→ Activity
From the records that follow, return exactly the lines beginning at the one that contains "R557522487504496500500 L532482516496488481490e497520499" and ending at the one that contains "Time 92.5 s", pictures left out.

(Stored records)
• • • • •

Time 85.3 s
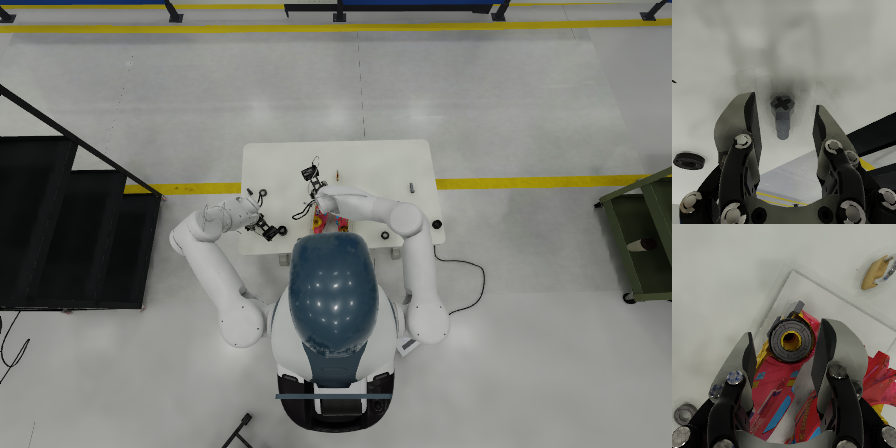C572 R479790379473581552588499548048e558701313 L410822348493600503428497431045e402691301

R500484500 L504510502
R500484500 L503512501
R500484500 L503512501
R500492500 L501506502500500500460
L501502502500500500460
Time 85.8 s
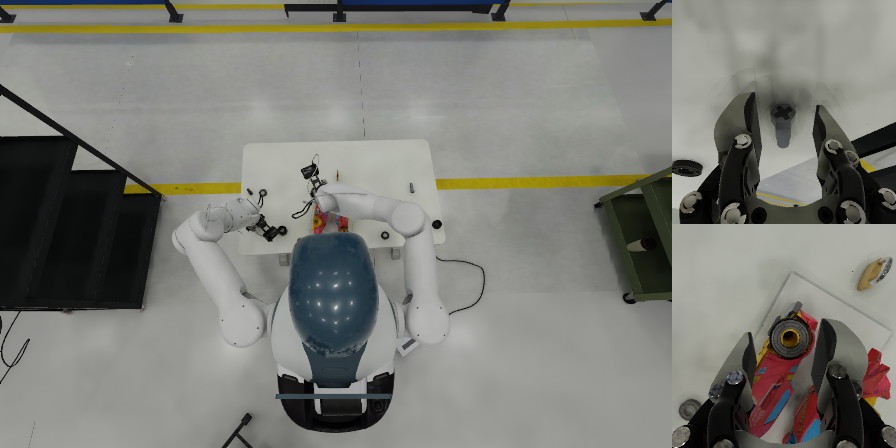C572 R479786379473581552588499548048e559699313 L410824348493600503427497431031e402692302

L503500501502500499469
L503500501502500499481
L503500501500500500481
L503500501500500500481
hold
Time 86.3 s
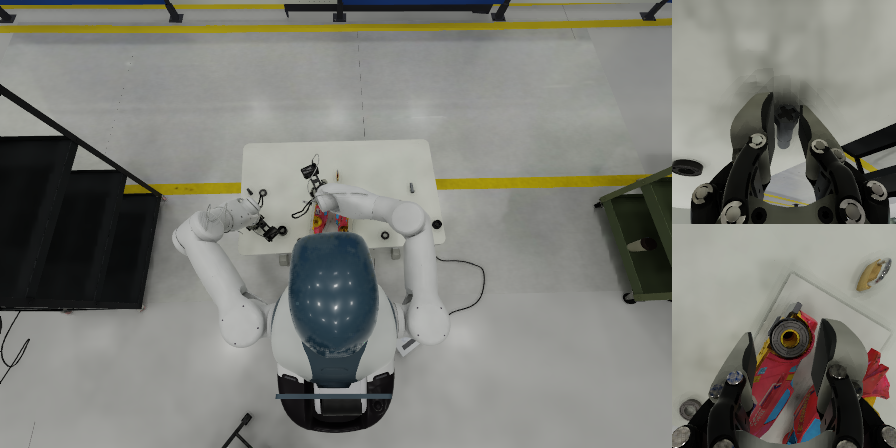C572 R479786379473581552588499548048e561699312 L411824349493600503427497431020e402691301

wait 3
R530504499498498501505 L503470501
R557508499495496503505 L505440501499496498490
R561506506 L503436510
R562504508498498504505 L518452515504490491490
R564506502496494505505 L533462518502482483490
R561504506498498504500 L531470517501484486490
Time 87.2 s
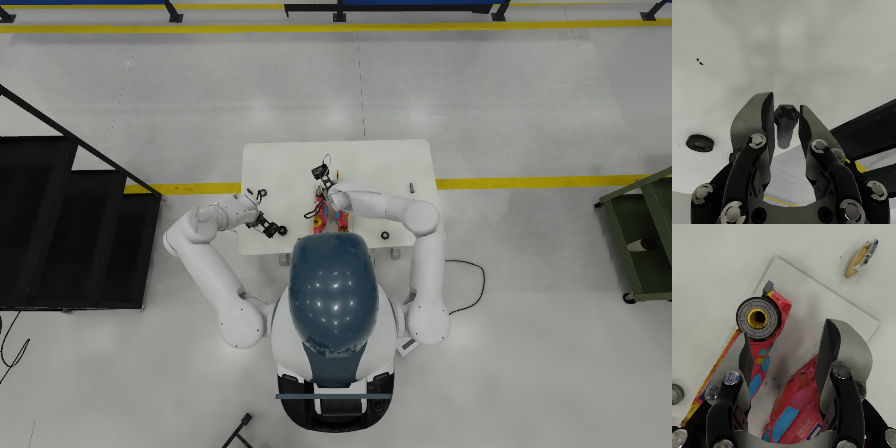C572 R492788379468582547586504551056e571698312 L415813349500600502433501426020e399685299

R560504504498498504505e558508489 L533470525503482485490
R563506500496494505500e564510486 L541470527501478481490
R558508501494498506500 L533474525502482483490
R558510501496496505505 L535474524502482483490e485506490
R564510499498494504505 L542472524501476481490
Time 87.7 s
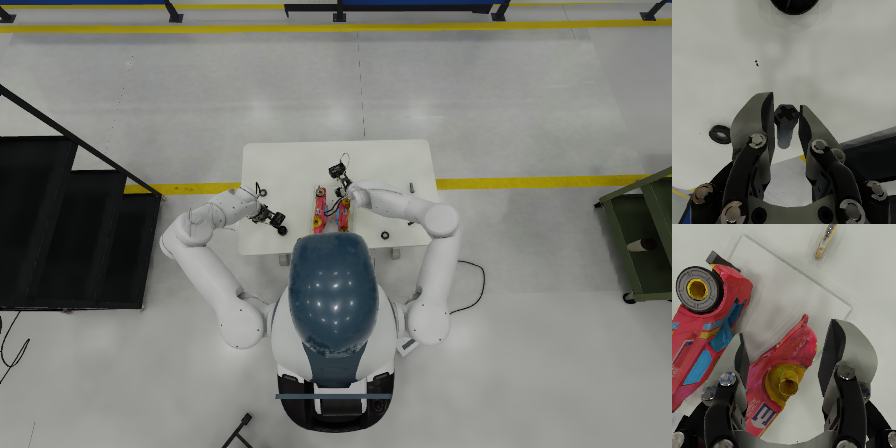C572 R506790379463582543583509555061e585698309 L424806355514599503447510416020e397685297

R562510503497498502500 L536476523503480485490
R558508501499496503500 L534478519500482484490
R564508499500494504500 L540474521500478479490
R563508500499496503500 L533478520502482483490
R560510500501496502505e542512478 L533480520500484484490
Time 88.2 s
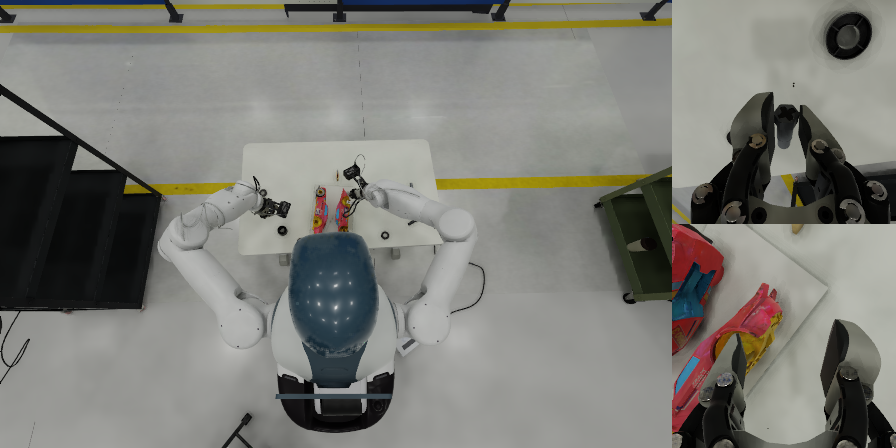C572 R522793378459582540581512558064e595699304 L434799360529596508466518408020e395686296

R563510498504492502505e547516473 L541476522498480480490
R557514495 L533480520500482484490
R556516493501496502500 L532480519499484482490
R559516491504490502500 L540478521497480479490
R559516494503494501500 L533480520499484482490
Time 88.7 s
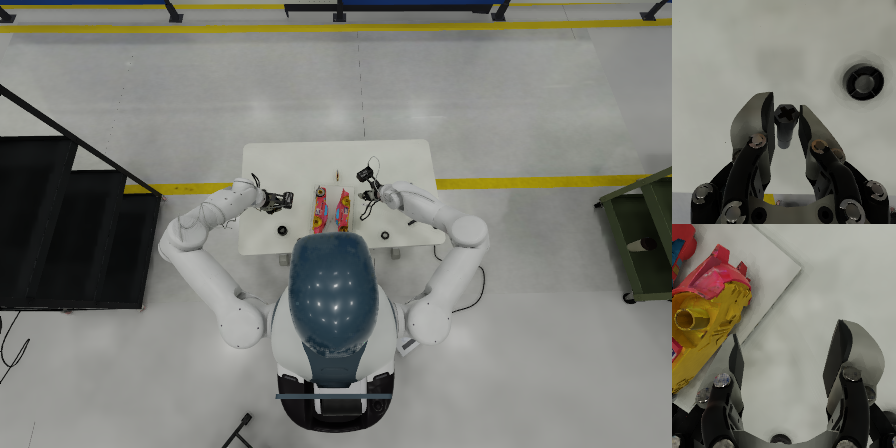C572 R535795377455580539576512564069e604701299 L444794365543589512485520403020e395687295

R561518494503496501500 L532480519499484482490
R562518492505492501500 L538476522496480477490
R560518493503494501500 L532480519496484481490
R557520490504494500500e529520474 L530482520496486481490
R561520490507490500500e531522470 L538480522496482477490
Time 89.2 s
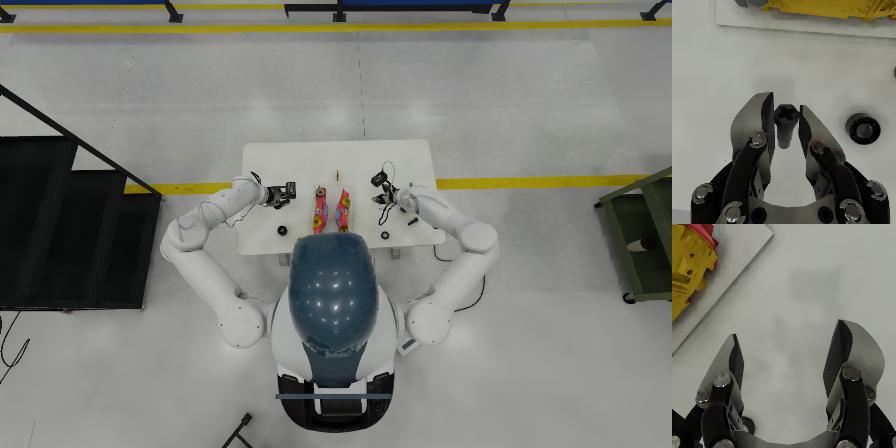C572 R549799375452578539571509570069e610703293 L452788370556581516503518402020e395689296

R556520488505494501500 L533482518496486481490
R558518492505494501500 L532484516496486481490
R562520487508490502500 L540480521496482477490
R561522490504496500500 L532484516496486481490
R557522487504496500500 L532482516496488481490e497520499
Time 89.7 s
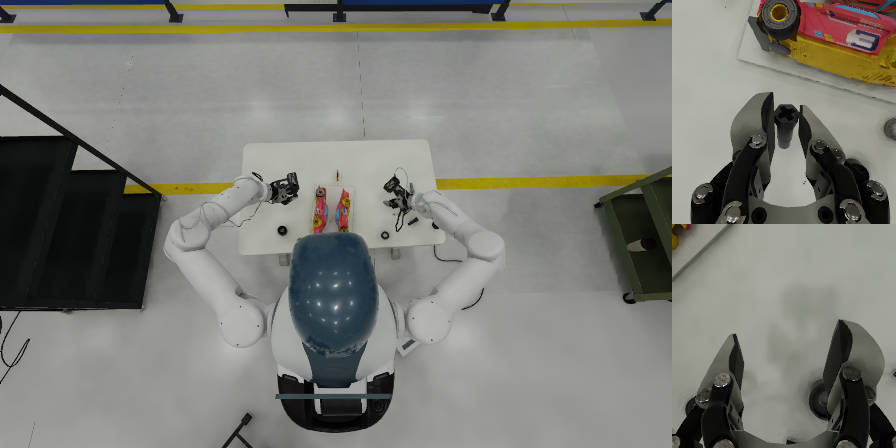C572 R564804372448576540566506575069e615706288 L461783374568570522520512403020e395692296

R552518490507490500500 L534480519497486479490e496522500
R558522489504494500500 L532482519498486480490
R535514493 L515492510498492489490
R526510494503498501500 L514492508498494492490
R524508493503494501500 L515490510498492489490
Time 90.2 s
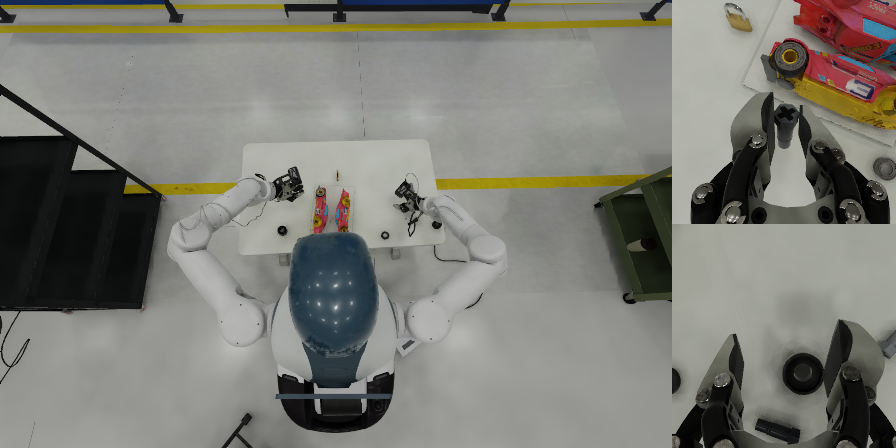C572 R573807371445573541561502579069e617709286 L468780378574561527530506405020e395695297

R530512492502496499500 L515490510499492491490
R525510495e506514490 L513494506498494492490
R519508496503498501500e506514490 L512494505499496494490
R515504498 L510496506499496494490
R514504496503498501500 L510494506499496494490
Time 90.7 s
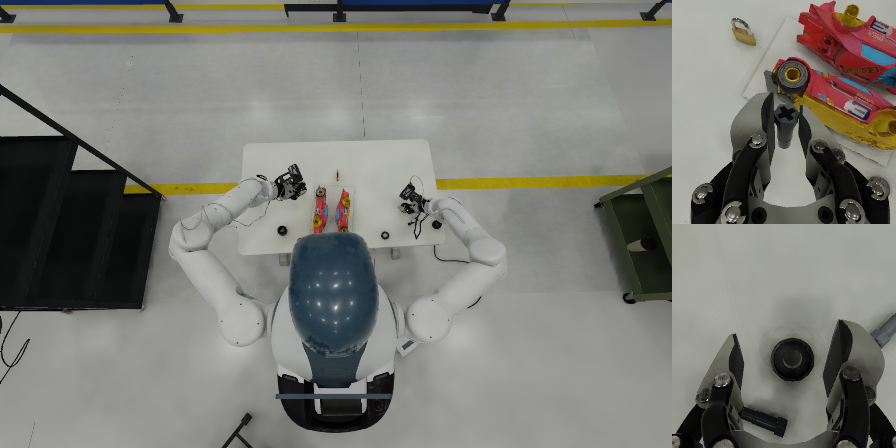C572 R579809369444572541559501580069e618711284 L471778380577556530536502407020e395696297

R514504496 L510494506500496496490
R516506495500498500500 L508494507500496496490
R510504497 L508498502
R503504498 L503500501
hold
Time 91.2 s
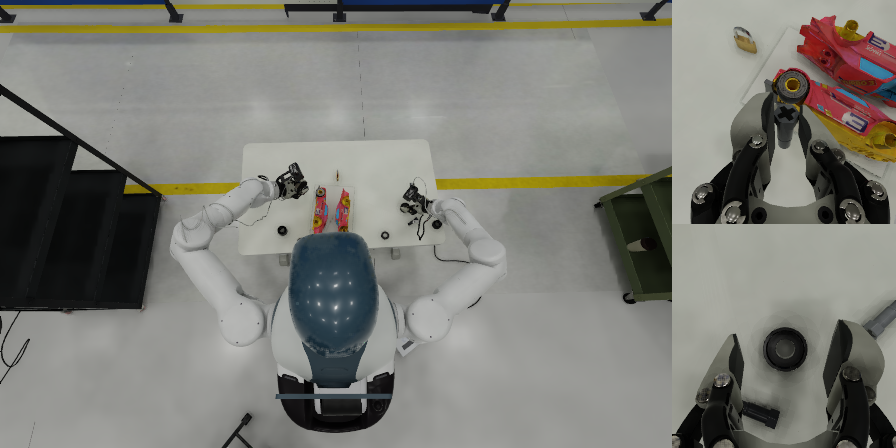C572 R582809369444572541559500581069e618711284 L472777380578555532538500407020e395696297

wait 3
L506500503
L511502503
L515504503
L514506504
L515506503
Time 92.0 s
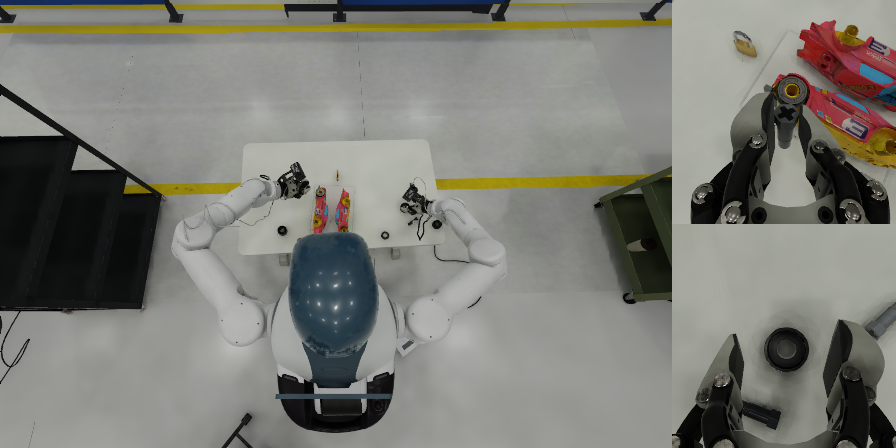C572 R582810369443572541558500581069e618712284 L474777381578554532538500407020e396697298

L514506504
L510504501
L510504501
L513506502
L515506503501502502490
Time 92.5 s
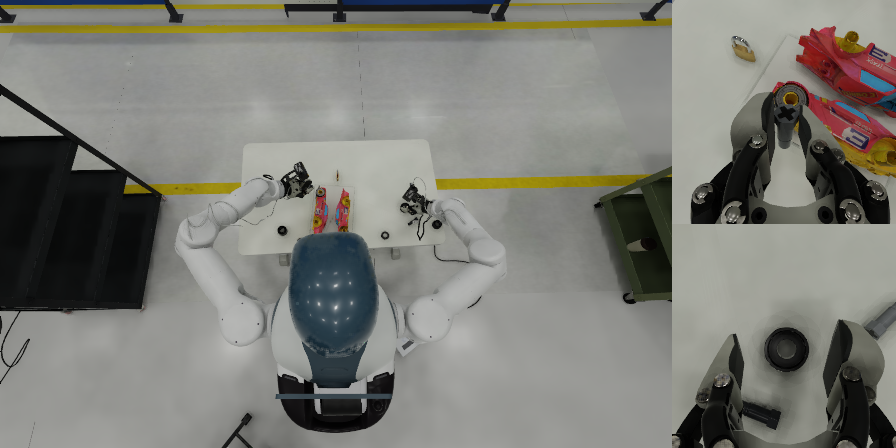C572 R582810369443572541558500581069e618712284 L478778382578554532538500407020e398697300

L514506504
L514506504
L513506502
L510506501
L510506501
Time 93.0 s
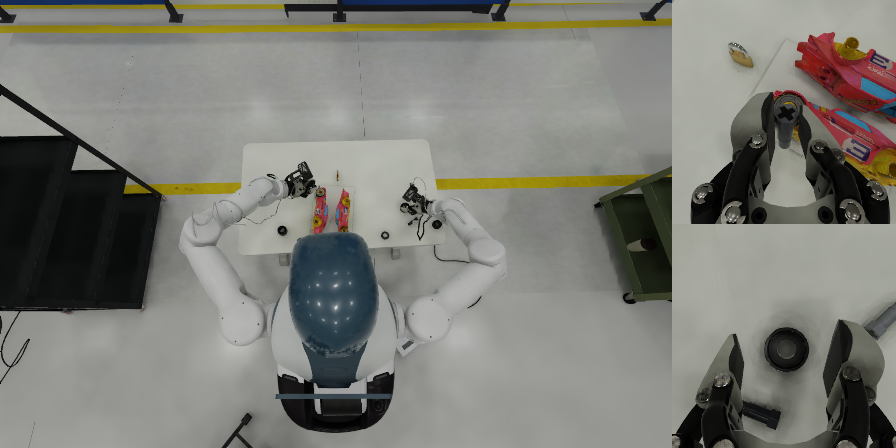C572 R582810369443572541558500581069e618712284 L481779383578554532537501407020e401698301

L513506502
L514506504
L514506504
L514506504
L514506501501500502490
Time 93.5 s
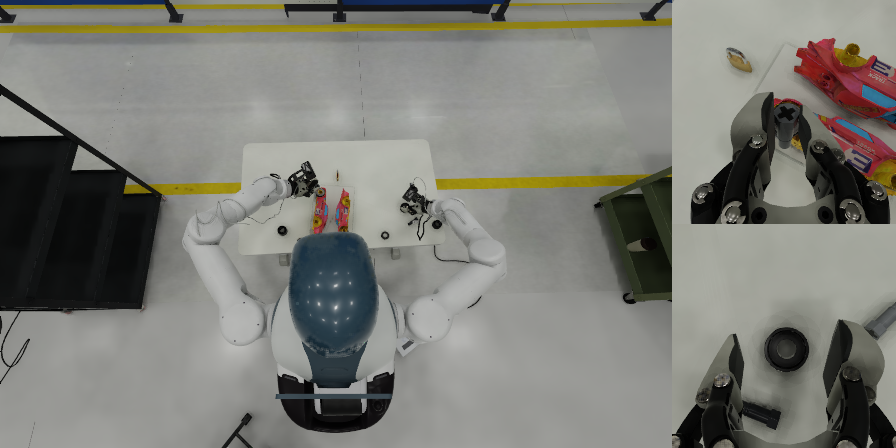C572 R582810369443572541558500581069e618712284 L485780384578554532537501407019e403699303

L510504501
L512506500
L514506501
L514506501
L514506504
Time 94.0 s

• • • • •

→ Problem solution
R557522487504496500500 L532482516496488481490e497520499
Time 89.7 s
C572 R564804372448576540566506575069e615706288 L461783374568570522520512403020e395692296

R552518490507490500500 L534480519497486479490e496522500
R558522489504494500500 L532482519498486480490
R535514493 L515492510498492489490
R526510494503498501500 L514492508498494492490
R524508493503494501500 L515490510498492489490
Time 90.2 s
C572 R573807371445573541561502579069e617709286 L468780378574561527530506405020e395695297

R530512492502496499500 L515490510499492491490
R525510495e506514490 L513494506498494492490
R519508496503498501500e506514490 L512494505499496494490
R515504498 L510496506499496494490
R514504496503498501500 L510494506499496494490
Time 90.7 s
C572 R579809369444572541559501580069e618711284 L471778380577556530536502407020e395696297

R514504496 L510494506500496496490
R516506495500498500500 L508494507500496496490
R510504497 L508498502
R503504498 L503500501
hold
Time 91.2 s
C572 R582809369444572541559500581069e618711284 L472777380578555532538500407020e395696297

wait 3
L506500503
L511502503
L515504503
L514506504
L515506503
Time 92.0 s
C572 R582810369443572541558500581069e618712284 L474777381578554532538500407020e396697298

L514506504
L510504501
L510504501
L513506502
L515506503501502502490
Time 92.5 s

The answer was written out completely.